Halakhah 2,9: La Meghillah deve essere scritta esclusivamente con inchiostro nero su pergamena (Gevil o Qalaf), seguendo le medesime regole di un Sefer Torah. Se è stata scritta con inchiostro di galla o vetriolo (Qanquantum), è considerata valida (Kasher). Tuttavia, l'uso di altri coloranti o vernici la rende invalida. È obbligatoria la rigatura (Sirtut) sulla pergamena, proprio come nella scrittura della Torah. La pelle deve essere debitamente lavorata (Ibud Lishmah); se scritta su pelle non lavorata o redatta da idolatri o miscredenti (Apiqorsim), la Meghillah è invalida.

Halakhah 2,11: La Meghillah deve essere composta da vari fogli di pergamena cuciti insieme a formare un unico rotolo continuo. La cucitura deve essere effettuata utilizzando tendini di animali puri (Gid), come avviene per il Sefer Torah; una cucitura realizzata con materiali diversi (come il filo di seta o lino) la rende invalida.
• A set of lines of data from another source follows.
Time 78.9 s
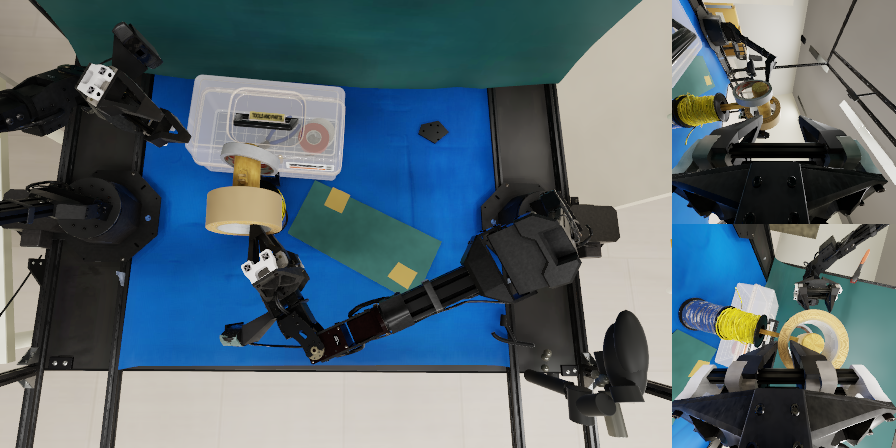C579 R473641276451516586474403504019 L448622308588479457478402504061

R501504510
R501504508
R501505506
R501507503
A differenza del Sefer Torah, dove la cucitura deve coprire l'intera altezza della pergamena, per la Meghillah è sufficiente che siano cuciti tre punti in alto, tre al centro e tre in basso. Questo alleggerimento della norma è dovuto al fatto che il Libro di Ester è definito dalla Torah stessa come una "Lettera" (Igghereth), permettendo una manifattura che richiama la flessibilità di un documento epistolare pur mantenendo la sacralità della scrittura profetica.
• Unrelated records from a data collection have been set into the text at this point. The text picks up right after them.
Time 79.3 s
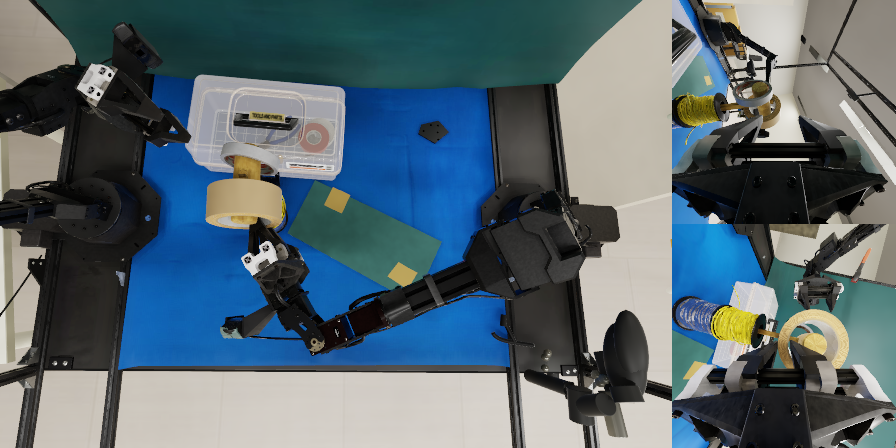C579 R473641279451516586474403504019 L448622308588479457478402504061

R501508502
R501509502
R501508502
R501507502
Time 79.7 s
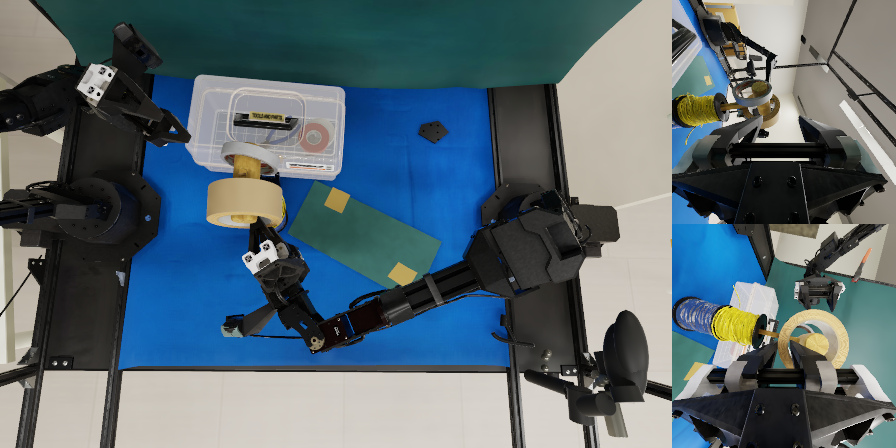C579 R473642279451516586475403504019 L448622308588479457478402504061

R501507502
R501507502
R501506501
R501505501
[Image comparing the continuous sewing of a Sefer Torah vs. the point-based sewing of a Megillah]

Note:

  1. Inchiostro: Sebbene la Mishnah sia più restrittiva, il Rambam (coerentemente con le Hilkhot Tefillin) permette l'uso del vetriolo nero. La stabilità del colore è il requisito primario per la durata del testo sacro.
  2. Apiqorsim: Il termine "Epicureo" definisce chi nega l'origine divina della Torah o la provvidenza. Un rotolo scritto da chi non crede nel suo valore sacro perde ogni validità rituale, poiché manca l'intenzione (Kavanah) necessaria durante l'atto della scrittura.
  3. Igghereth: La natura di "lettera" della Meghillah influenza anche il modo in cui viene letta (spesso viene completamente srotolata e ripiegata su se stessa prima della benedizione), distinguendola dai rotoli della Torah che rimangono parzialmente avvolti.